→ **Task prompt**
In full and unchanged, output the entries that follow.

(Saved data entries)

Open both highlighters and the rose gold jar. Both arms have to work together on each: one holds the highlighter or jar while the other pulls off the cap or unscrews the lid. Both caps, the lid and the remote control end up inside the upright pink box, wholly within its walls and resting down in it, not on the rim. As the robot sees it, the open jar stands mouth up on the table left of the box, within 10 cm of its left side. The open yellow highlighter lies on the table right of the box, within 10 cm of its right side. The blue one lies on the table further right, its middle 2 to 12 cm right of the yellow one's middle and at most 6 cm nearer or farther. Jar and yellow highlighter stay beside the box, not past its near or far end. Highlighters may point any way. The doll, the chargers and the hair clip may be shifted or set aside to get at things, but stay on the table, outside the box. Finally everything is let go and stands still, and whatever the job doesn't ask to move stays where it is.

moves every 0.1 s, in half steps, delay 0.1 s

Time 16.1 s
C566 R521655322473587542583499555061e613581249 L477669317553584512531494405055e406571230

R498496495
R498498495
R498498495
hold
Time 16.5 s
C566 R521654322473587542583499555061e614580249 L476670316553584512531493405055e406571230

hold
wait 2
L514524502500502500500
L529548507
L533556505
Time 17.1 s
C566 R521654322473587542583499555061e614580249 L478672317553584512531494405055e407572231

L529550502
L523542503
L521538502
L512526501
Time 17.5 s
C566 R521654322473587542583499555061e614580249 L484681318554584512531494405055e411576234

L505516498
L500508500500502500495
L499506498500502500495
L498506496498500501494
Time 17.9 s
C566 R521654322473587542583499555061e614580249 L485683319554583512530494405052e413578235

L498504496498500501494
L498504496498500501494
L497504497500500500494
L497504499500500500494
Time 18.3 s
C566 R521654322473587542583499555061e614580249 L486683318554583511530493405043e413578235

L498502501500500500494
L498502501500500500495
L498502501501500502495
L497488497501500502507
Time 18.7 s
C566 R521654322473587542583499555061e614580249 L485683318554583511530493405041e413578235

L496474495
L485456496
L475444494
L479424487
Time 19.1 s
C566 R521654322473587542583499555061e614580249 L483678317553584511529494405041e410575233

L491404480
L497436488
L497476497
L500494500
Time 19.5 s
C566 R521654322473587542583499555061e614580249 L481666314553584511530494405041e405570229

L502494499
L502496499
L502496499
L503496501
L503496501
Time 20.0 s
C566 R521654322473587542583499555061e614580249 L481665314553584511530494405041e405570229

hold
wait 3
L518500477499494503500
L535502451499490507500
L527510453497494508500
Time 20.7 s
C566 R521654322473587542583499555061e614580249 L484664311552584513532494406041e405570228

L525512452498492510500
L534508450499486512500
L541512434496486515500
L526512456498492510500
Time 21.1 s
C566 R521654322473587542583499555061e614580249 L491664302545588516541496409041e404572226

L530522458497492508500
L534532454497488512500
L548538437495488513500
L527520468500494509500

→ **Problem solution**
Open both highlighters and the rose gold jar. Both arms have to work together on each: one holds the highlighter or jar while the other pulls off the cap or unscrews the lid. Both caps, the lid and the remote control end up inside the upright pink box, wholly within its walls and resting down in it, not on the rim. As the robot sees it, the open jar stands mouth up on the table left of the box, within 10 cm of its left side. The open yellow highlighter lies on the table right of the box, within 10 cm of its right side. The blue one lies on the table further right, its middle 2 to 12 cm right of the yellow one's middle and at most 6 cm nearer or farther. Jar and yellow highlighter stay beside the box, not past its near or far end. Highlighters may point any way. The doll, the chargers and the hair clip may be shifted or set aside to get at things, but stay on the table, outside the box. Finally everything is let go and stands still, and whatever the job doesn't ask to move stays where it is.

moves every 0.1 s, in half steps, delay 0.1 s

Time 16.1 s
C566 R521655322473587542583499555061e613581249 L477669317553584512531494405055e406571230

R498496495
R498498495
R498498495
hold
Time 16.5 s
C566 R521654322473587542583499555061e614580249 L476670316553584512531493405055e406571230

hold
wait 2
L514524502500502500500
L529548507
L533556505
Time 17.1 s
C566 R521654322473587542583499555061e614580249 L478672317553584512531494405055e407572231

L529550502
L523542503
L521538502
L512526501
Time 17.5 s
C566 R521654322473587542583499555061e614580249 L484681318554584512531494405055e411576234

L505516498
L500508500500502500495
L499506498500502500495
L498506496498500501494
Time 17.9 s
C566 R521654322473587542583499555061e614580249 L485683319554583512530494405052e413578235

L498504496498500501494
L498504496498500501494
L497504497500500500494
L497504499500500500494
Time 18.3 s
C566 R521654322473587542583499555061e614580249 L486683318554583511530493405043e413578235

L498502501500500500494
L498502501500500500495
L498502501501500502495
L497488497501500502507
Time 18.7 s
C566 R521654322473587542583499555061e614580249 L485683318554583511530493405041e413578235

L496474495
L485456496
L475444494
L479424487
Time 19.1 s
C566 R521654322473587542583499555061e614580249 L483678317553584511529494405041e410575233

L491404480
L497436488
L497476497
L500494500
Time 19.5 s
C566 R521654322473587542583499555061e614580249 L481666314553584511530494405041e405570229

L502494499
L502496499
L502496499
L503496501
L503496501
Time 20.0 s
C566 R521654322473587542583499555061e614580249 L481665314553584511530494405041e405570229

hold
wait 3
L518500477499494503500
L535502451499490507500
L527510453497494508500
Time 20.7 s
C566 R521654322473587542583499555061e614580249 L484664311552584513532494406041e405570228

L525512452498492510500
L534508450499486512500
L541512434496486515500
L526512456498492510500
Time 21.1 s
C566 R521654322473587542583499555061e614580249 L491664302545588516541496409041e404572226

L530522458497492508500
L534532454497488512500
L548538437495488513500
L527520468500494509500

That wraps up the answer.